In 2001, Chetwynd was appointed by President George W. Bush to serve on the President's Committee on the Arts and Humanities. In 2003, Chetwynd wrote and produced DC 9/11: Time of Crisis, a docudrama for Showtime Networks recounting the nine days in the Bush administration between the time of the September 11, 2001 attacks on the World Trade Center and The Pentagon and the president's televised address to the nation before Congress.

In 2002, Chetwynd wrote, produced and directed Darkness at High Noon: The Carl Foreman Documents, a PBS documentary that recounted the life and career of American Communist Party member Carl Foreman. The story deals with events during McCarthyism that saw Foreman, a talented film producer and screenwriter, blacklisted by the Hollywood movie studio bosses in the 1950s.

After Darkness at High Noon, he subsequently received an Emmy nomination for writing and producing Ike: Countdown to D-Day starring Tom Selleck, and wrote and produced the political documentary Celsius 41.11 and the historical film We Fight To Be Free.

===2010s===
Chetwynd continued his work in documentaries, notably producing and directing An Improbable Dream (2016) which traced the lives of students of Canada's National Ballet School from their 10th and 11th birthdays into their early 50s. It met with great success, receiving New York Festival Gold Medals for both directing and also producing, as well as a People's Telly Award. During this time he has worked on several other projects including a series for FX and a mini-series dealing with the end of the Cold War and the Armenian genocide.
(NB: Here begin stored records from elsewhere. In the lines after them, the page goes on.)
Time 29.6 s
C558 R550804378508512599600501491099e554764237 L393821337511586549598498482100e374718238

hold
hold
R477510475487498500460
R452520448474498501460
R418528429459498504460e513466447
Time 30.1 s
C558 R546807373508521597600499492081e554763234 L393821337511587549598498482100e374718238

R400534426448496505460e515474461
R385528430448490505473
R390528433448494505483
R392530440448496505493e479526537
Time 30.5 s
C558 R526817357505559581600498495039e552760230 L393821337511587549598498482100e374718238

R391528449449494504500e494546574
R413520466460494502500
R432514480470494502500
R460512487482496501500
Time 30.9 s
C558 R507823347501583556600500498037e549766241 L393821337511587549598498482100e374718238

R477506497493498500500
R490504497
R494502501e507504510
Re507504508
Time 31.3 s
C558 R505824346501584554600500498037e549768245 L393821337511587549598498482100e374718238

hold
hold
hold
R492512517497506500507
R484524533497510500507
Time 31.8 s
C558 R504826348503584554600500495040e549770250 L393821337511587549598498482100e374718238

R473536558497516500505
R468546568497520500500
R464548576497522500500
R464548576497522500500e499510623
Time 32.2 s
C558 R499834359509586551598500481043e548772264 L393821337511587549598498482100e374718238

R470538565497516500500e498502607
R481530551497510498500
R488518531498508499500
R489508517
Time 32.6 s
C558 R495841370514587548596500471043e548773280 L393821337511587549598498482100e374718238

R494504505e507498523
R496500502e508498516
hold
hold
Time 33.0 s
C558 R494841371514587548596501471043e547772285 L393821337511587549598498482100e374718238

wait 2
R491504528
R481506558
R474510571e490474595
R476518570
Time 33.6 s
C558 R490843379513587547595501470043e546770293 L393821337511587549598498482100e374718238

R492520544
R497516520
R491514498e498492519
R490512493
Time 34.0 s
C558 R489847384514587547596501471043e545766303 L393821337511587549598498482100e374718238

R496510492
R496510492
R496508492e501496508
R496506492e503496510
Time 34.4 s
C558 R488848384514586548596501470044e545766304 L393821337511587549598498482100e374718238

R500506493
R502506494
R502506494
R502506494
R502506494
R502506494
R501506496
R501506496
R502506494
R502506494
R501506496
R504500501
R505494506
Chetwynd has more than 60 longform and feature credits and over two dozen documentary credits, which have received numerous citations including six Writers Guild of America nominations (including an award), New York Film festival gold medal, two Christophers, six Tellys, two Genie nominations and two George Washington medals from the Freedom Foundation at Valley Forge.

In 2003, Chetwynd received the Caucus of Writers, Producers and Directors Lifetime Achievement Award, and in 2011 he received their Writer of the Year award. In 2003 he was also conferred an honorary doctorate by Columbia College-Hollywood. In 2008, he received the John Singleton Copley Medal from the National Portrait Gallery/Smithsonian.

In 2004, Chetwynd became a founding member of Friends of Abe, an organization of Hollywood conservatives.

Chetwynd appeared with Roger L. Simon, founder of Pajamas Media, in the PJTV show Poliwood, discussing topics that cover the intersection of politics and Hollywood.

==Personal life==
Chetwynd was married to actress Gloria Carlin, who appeared in several of his films. They had two sons and resided in Beverly Hills, California until her death in 2026.

He holds British, Canadian and American citizenship.